- Episode no.: Season 3 Episode 9
- Directed by: Anthony Chun
- Written by: Kit Boss
- Production code: 2ASA18
- Original air date: December 16, 2012

Guest appearances
- Zach Galifianakis as Chet; Pamela Adlon as Olsen Benner; Andy Kindler as Mort; Tim Meadows as Mike; Larry Murphy as Teddy; Fred Stoller as Sex Shop Owner;

Episode chronology
| ← Previous "The Unbearable Like-Likeness of Gene" | Next → "Mother Daughter Laser Razor" |
- Bob's Burgers season 3

= God Rest Ye Merry Gentle-Mannequins =

"God Rest Ye Merry Gentle-Mannequins" is the ninth episode of the third season of the animated comedy series Bob's Burgers and the overall 31st episode, and is written by Kit Boss and directed by Anthony Chun. It aired on Fox in the United States on December 16, 2012.

==Plot==
When Bob inherits a storage unit around Christmas, the family hope that they will contain riches, but instead they find a squatter named Chet who claims he was previously a display mannequin. The family takes him in, only to discover that he has a talent for creating seasonal window displays out of mannequins, in which he also poses. The displays Chet put up in preparation for Christmas prove very popular with people stopping to look at the display and helps increase business for the restaurant. As Christmas approaches, Chet becomes increasingly unstable, eventually claiming he is in love with another mannequin, Nadine, whom he had been separated from after the store where he used to reside went out of business.

Chet then further claims that he met Nadine when the store, Lombard's Department Store, was at its peak in business, and his relationship with Nadine became more "casual" and that one day Nadine had an accident that ended with her right hand being destroyed and Nadine coming back with two left hands instead of a replacement right hand. Chet then claims that when Lombard's Department Store eventually went out of business because of the mall, OMG Mall, he was separated from Nadine soon after and that the pain of being separated from her "turned him into a human." Tina proclaims that Chet's story is "the greatest love story ever told" and convinces Chet they could help him find Nadine even if they have to look far and wide to find her.

Bob doesn't approve of the kids looking for her and says Chet was never a mannequin and that Nadine is probably in a dump somewhere, upsetting him. Upset with her husband, Linda storms to her bedroom and demands a snack. In his misery, Chet creates a macabre and terrifying display, and the desperate family track Nadine down to a sex store, much to the dismay and disapproval of Bob, who reluctantly joins the kids in going to the sex store and get Nadine back. Liberating the mannequin, they reunite her with Chet and convince him to create a more appropriate display in time for Christmas. The display gets a brief moment of success but is interrupted by the sudden arrival of the sex shop owner demanding they give Nadine back and wrecks the display in the process of trying take Nadine back. The kids then pay the owner $263 to buy the mannequin back so Chet can keep Nadine. Eventually, the crowd becomes fed up with the wrecked display, and everyone leaves.

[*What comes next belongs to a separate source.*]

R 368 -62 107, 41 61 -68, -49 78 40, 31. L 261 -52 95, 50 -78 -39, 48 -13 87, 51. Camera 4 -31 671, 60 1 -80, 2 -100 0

The family then decides to let Chet stay until January. The family then enjoys Christmas morning with Gene getting a door exit sign, Tina getting a shoe-sizer and Louise a security tag remover. Bob then asks what Chet plans on doing after they kick him out when January arrives, and Chet reveals that he plans on staying at his apartment in Manhattan and that he plans on seeing how a renovated loft turns out, revealing that he wasn't homeless at all, much to Bob's shock and anger.

==Reception==
Rowan Kaiser of The A.V. Club gave the episode a A−, saying "The entire episode hits that sweet spot between sweet and weird. Even the moment where Chet goes a little crazy and makes a horrifying window display is oddly endearing, thanks to the ketchup bottle squirting 'blood.' That's clever, weird, but also impressive. That’s Bob's Burgers, and I'm happy that the show is getting a chance to apply its impressive clever weirdness to the holidays." Ross Bonaime of Paste gave the episode 8.5 out of 10, saying "God Rest Ye Merry Gentle-Mannequins" is essentially everything you could want from a holiday episode of Bob's Burgers. Chet's story of finding mannequin love with Nadine is so ridiculous, yet everyone in the family except Bob finds it to be beautiful. Tina even proclaims it to be the greatest love story ever told. That may not be accurate, but it's definitely the weirdest love story you're going to find in a holiday TV special."

The episode received a 1.5 rating and was watched by a total of 3.09 million people. This made it the fourth most watched show of Fox's Animation Domination block that night, beating The Cleveland Show but losing to The Simpsons with 3.77 million.